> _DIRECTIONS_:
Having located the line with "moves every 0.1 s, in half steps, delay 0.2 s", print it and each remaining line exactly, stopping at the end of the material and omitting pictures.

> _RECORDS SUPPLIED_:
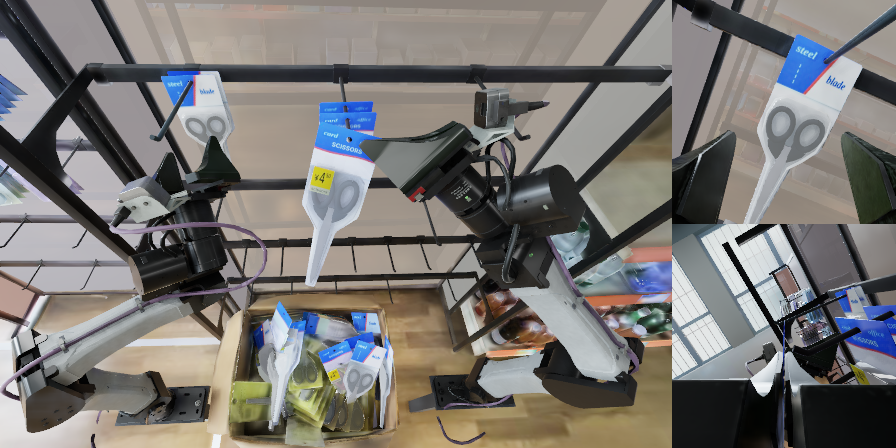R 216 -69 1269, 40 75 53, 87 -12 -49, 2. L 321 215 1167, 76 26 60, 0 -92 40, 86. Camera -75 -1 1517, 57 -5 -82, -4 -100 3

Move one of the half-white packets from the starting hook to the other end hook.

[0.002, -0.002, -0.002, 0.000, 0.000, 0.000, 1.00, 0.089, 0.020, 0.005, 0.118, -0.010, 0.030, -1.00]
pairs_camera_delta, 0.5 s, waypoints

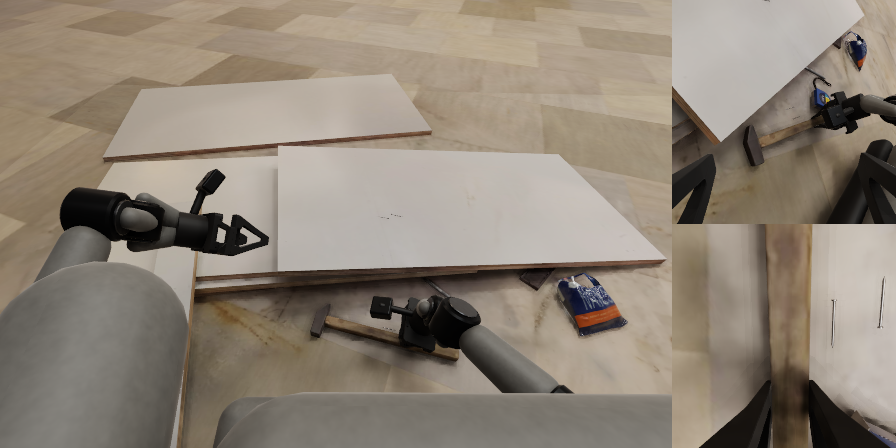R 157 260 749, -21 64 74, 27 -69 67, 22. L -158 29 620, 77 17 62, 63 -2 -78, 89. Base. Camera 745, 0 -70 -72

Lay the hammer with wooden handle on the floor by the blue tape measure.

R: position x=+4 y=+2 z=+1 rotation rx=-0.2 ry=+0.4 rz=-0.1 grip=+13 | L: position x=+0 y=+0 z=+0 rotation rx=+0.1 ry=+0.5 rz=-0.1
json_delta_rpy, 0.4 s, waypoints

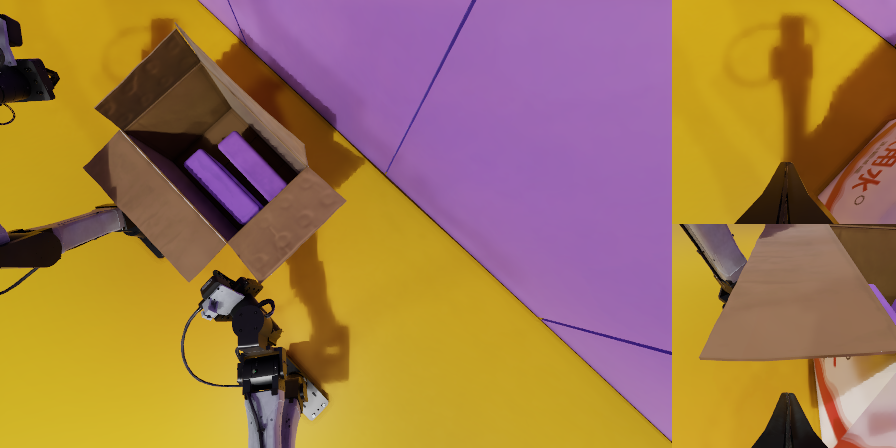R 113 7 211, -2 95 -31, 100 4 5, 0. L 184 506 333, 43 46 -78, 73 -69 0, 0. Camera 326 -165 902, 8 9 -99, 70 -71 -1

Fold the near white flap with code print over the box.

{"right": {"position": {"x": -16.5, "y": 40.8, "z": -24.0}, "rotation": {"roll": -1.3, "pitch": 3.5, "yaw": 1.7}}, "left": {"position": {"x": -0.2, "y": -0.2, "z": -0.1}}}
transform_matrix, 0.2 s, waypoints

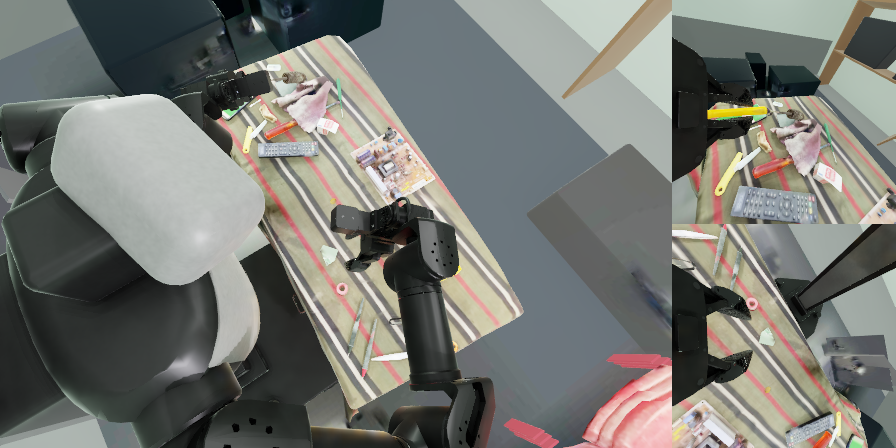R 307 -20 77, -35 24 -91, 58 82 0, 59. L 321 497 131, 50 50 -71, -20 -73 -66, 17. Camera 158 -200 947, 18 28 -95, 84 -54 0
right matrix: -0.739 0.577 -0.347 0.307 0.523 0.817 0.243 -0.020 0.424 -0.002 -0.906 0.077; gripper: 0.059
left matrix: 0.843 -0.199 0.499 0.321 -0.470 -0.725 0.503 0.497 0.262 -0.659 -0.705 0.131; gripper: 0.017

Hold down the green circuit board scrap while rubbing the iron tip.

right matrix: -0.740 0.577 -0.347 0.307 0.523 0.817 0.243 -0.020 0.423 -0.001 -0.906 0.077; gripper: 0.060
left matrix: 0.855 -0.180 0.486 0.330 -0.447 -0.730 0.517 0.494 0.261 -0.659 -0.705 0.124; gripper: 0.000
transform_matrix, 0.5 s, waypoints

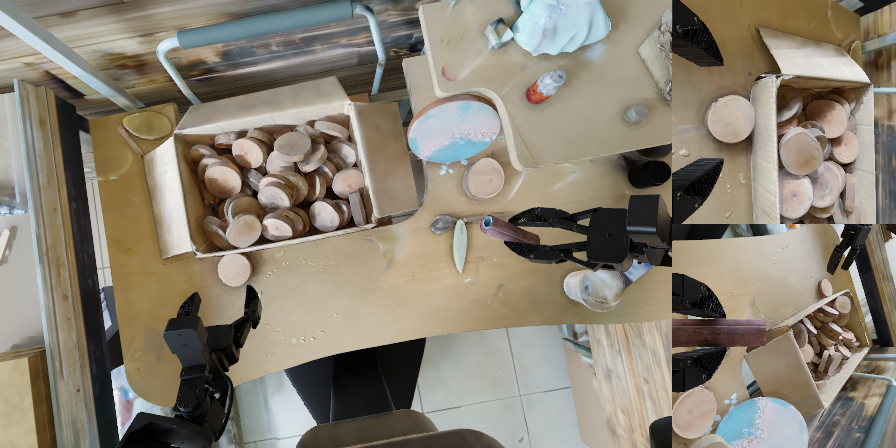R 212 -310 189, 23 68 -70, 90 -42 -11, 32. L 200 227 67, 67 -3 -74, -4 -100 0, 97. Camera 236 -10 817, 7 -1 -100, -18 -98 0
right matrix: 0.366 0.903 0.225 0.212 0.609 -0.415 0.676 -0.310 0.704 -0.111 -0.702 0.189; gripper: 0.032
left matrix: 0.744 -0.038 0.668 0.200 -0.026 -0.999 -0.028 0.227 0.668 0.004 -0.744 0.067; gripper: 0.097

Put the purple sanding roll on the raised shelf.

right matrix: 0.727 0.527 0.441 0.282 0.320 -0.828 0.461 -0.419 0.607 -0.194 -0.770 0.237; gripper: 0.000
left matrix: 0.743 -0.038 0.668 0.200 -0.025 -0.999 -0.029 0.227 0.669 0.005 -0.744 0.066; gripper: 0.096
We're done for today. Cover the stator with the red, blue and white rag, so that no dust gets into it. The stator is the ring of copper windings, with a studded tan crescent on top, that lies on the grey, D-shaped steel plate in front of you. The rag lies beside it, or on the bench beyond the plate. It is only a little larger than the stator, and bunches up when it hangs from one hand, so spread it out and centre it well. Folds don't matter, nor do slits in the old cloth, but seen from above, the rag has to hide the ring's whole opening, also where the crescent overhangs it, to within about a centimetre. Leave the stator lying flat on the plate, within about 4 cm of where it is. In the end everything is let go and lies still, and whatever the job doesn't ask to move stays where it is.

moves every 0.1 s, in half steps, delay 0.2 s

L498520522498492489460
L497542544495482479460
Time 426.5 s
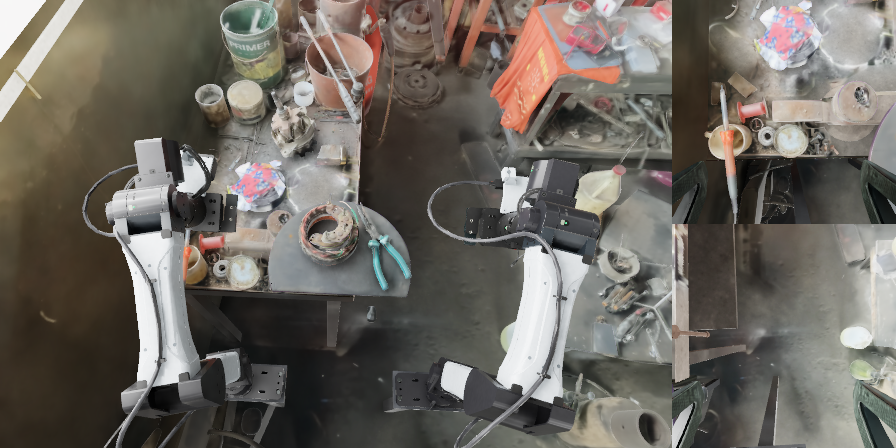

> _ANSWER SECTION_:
moves every 0.1 s, in half steps, delay 0.2 s

L498520522498492489460
L497542544495482479460
Time 426.5 s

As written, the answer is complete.